A round of window shopping was next, though window shopping quickly turned into shopping shopping with a foray into Topshop. The retailer was having its annual 'buy one, get one' sale, in which everything in the sale department is...you know. We ended up making a killing, with two pieces each both under $40 total, an unheardof amount for the store. If I had to sway in heels in a bar I was too old for to get that, it was all worth it.


Friday, February 26
Occasionally I will get free tickets to a concert because I occasionally write about music and occasionally publicists like that. I had gotten a plus one this time, and decided to bring AR with me. We would meet up at the bar Rocka Rolla in Williamsburg, which I had heard of but never been to, and as soon as I walked in, heard the Ramones playing, saw album covers on the walls, and a big neon Rolling Stones lips/tongue logo in the back, I knew I was home. As if by magic, I was able to nab a table in a big ol' booth, trying to get my nose to stop running and sipping the hot tea I brought with me like an old woman. Groups of four and more looked at me and rolled their eyes while I waited for AR in this giant booth by myself, but I greeted their eyes with an internal fuck-you and blew my nose again. I had been working for nearly two weeks straight on editing photos from an event and had driven my immune system into the ground with sheer stress and a good ol' inability to stop working but, as ever, I wouldn't let that stop me from having a good time (seriously, one of these days I will grow up and take care of myself like an adult. But today was not that day!). AR arrived shortly and sipped a giant goblet (yes!) of beer for $3 while I sucked on a cough drop. Magically, as we had to leave to head to the venue, so too did my cold symptoms leave as we waltzed up the street to the concert.

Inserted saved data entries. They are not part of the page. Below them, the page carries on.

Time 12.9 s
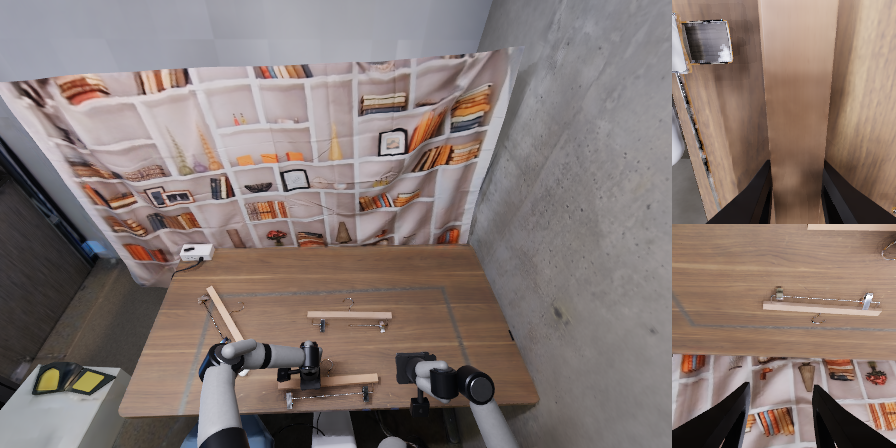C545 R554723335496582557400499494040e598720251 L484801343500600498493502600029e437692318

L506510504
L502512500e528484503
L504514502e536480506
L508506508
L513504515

The band playing was, shall we say, not our taste. I think AR and I ultimately decided together they were to Mumford and Sons what Hoobastank was to Linkin Park, using, as AR says, any opportunity to throw Hoobastank under the bus. We made hilarious, snide comments to each other the whole show, music snob nerds being way too critical for no reason. To the band's credit, one of their singers was especially lovely and there was one tune and various parts of other tunes that I truly enjoyed. And I'd say, too, that the ability to laugh like that with AR at the show itself was worth going at all.

AR found another concert for us to go to afterward, at Legion in Williamsburg/Bushwick. We wound ourselves through the bar to a back room with gorgeous, wood-paneled walls and a tiny yet well-lit wooden stage to see the art-rock band Howardian. Somehow, with 3/5 of their band missing they still had a great time, and so did we. The drummer, tickling the snare, mumbled "I am a coconut," from underneath a pile of his hair and it was so weird we loved it.

"How are you feeling?" AR asked me while the band was setting up.
"I am having some trouble breathing!" I said, sipping the cider I probably shouldn't have been drinking and then laughing. Whatever.

We left Legion and bounced into the frigid night, the one I think now (I HOPE now) will be the last of the season. "I'm hungry!" AR said as we walked up Humboldt Street. "Okay," I said. "What around here is open late?" I literally had no idea where we were and I wondered if I had even been to this part of Brooklyn before, but AR used to live off the Graham Avenue L stop so he knew where to take us.

Morelos is a 24/7 Mexican/American diner on Grand Street. We walked in and sat at the counter, passing a giant display case of pandulces on the way in. It reminded me of South Florida and I felt like I was back there for a minute. I wasn't even hungry, but I ordered I giant torta stuffed with beef and jalapeƱos and avocado and dove in just for the experience alone. We drank tea and talked about nothing and I didn't need another cough drop the whole time.